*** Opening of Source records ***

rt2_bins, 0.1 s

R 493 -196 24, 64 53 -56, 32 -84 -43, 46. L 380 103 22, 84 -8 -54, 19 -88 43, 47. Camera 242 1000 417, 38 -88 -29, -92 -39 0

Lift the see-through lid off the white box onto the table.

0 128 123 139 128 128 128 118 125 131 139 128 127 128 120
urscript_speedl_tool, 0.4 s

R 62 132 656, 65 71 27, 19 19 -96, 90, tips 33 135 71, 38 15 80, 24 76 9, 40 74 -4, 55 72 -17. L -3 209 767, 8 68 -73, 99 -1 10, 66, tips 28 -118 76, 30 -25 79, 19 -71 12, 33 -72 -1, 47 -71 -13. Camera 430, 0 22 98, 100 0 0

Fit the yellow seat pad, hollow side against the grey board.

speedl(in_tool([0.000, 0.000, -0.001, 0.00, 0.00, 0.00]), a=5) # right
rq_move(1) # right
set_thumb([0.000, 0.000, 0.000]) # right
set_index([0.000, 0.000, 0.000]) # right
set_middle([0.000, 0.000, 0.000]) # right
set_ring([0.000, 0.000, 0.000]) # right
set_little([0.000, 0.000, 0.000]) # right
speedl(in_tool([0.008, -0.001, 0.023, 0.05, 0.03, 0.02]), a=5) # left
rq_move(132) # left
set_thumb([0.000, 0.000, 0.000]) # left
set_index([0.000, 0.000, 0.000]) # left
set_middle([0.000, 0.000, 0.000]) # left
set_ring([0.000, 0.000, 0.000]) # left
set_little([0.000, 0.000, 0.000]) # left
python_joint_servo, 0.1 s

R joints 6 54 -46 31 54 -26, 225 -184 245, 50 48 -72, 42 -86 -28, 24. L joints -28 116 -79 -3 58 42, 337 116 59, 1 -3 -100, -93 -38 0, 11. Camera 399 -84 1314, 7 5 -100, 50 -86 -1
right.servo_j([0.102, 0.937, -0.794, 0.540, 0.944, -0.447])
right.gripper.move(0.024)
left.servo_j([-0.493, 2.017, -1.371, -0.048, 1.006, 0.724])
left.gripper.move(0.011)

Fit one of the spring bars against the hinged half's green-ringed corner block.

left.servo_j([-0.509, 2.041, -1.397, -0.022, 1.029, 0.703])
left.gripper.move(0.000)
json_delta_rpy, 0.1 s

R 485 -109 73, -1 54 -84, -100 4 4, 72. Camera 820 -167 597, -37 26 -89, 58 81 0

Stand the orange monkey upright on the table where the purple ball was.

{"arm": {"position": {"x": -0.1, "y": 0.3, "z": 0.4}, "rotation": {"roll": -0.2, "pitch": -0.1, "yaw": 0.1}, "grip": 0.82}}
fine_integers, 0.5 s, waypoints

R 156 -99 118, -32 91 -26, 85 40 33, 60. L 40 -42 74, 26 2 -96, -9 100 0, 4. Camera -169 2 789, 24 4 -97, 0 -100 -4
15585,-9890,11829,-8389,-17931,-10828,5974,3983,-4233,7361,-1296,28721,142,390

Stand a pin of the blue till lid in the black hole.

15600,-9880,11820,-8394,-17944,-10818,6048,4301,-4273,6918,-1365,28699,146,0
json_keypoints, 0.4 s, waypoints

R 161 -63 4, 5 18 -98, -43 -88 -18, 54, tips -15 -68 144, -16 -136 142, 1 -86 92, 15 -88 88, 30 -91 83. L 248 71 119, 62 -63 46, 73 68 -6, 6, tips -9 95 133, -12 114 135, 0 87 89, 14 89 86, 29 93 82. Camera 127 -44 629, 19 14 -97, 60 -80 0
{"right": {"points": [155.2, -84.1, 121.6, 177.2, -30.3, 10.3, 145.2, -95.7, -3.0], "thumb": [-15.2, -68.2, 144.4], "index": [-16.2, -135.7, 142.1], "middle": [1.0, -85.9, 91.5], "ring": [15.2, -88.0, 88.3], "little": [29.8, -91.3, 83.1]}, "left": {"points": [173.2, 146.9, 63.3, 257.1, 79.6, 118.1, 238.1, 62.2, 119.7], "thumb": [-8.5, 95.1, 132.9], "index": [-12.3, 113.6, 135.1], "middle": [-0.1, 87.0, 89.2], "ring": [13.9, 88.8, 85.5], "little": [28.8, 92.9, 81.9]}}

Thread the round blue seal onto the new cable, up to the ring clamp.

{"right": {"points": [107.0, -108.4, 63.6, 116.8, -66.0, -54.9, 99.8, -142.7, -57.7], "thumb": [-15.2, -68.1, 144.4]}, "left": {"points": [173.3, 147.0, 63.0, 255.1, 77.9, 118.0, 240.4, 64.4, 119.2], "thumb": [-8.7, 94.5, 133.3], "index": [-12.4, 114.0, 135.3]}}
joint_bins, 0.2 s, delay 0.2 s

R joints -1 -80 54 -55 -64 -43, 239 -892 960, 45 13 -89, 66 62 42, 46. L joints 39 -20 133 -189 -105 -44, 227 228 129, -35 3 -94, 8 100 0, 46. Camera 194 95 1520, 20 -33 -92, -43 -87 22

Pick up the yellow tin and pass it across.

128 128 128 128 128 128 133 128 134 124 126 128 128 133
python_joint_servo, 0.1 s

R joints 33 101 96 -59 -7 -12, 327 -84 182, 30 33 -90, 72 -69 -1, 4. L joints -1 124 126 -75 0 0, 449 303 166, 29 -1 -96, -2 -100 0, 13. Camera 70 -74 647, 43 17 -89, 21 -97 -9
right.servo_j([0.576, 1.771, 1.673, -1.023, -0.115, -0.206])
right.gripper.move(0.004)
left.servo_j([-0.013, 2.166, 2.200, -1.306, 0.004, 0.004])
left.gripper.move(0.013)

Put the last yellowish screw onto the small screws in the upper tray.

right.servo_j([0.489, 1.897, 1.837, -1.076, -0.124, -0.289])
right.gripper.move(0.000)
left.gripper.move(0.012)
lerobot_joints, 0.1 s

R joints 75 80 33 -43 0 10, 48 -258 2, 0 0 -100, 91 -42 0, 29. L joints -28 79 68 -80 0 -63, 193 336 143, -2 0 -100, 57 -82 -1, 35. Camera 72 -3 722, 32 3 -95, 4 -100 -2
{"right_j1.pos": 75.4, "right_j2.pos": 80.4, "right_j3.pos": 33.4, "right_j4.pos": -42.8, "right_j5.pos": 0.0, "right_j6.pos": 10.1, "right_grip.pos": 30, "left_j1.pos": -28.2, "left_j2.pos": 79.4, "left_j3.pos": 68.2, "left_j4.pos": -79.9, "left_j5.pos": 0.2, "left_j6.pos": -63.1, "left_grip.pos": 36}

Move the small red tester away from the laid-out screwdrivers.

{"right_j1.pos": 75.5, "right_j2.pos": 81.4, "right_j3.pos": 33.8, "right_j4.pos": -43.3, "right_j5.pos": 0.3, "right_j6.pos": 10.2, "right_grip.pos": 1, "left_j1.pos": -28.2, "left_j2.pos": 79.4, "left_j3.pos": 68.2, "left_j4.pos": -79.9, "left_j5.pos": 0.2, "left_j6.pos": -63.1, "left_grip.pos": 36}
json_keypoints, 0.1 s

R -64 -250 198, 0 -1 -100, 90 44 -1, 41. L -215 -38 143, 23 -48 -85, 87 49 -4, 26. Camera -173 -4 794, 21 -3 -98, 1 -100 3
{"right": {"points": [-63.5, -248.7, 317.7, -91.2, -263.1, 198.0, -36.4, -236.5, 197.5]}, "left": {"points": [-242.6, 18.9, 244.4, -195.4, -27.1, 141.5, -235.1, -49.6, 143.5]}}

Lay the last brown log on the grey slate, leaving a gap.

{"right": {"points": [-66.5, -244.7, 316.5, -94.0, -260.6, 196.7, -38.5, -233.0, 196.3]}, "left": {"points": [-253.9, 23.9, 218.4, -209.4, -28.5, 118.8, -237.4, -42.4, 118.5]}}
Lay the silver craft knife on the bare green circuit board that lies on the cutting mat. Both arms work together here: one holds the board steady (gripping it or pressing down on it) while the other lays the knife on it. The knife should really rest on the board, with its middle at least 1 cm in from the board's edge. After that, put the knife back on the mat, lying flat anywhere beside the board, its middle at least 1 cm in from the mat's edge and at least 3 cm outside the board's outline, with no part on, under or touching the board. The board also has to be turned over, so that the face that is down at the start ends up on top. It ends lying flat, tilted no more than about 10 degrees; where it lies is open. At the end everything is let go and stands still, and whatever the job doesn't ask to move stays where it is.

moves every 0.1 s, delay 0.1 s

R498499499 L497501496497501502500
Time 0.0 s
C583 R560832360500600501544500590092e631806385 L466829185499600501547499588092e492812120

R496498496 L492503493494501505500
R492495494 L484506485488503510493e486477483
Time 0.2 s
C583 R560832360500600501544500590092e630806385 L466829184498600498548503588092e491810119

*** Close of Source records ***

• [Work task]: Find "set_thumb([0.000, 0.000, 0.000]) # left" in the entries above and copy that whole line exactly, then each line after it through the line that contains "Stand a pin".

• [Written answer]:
set_thumb([0.000, 0.000, 0.000]) # left
set_index([0.000, 0.000, 0.000]) # left
set_middle([0.000, 0.000, 0.000]) # left
set_ring([0.000, 0.000, 0.000]) # left
set_little([0.000, 0.000, 0.000]) # left
python_joint_servo, 0.1 s

R joints 6 54 -46 31 54 -26, 225 -184 245, 50 48 -72, 42 -86 -28, 24. L joints -28 116 -79 -3 58 42, 337 116 59, 1 -3 -100, -93 -38 0, 11. Camera 399 -84 1314, 7 5 -100, 50 -86 -1
right.servo_j([0.102, 0.937, -0.794, 0.540, 0.944, -0.447])
right.gripper.move(0.024)
left.servo_j([-0.493, 2.017, -1.371, -0.048, 1.006, 0.724])
left.gripper.move(0.011)

Fit one of the spring bars against the hinged half's green-ringed corner block.

left.servo_j([-0.509, 2.041, -1.397, -0.022, 1.029, 0.703])
left.gripper.move(0.000)
json_delta_rpy, 0.1 s

R 485 -109 73, -1 54 -84, -100 4 4, 72. Camera 820 -167 597, -37 26 -89, 58 81 0

Stand the orange monkey upright on the table where the purple ball was.

{"arm": {"position": {"x": -0.1, "y": 0.3, "z": 0.4}, "rotation": {"roll": -0.2, "pitch": -0.1, "yaw": 0.1}, "grip": 0.82}}
fine_integers, 0.5 s, waypoints

R 156 -99 118, -32 91 -26, 85 40 33, 60. L 40 -42 74, 26 2 -96, -9 100 0, 4. Camera -169 2 789, 24 4 -97, 0 -100 -4
15585,-9890,11829,-8389,-17931,-10828,5974,3983,-4233,7361,-1296,28721,142,390

Stand a pin of the blue till lid in the black hole.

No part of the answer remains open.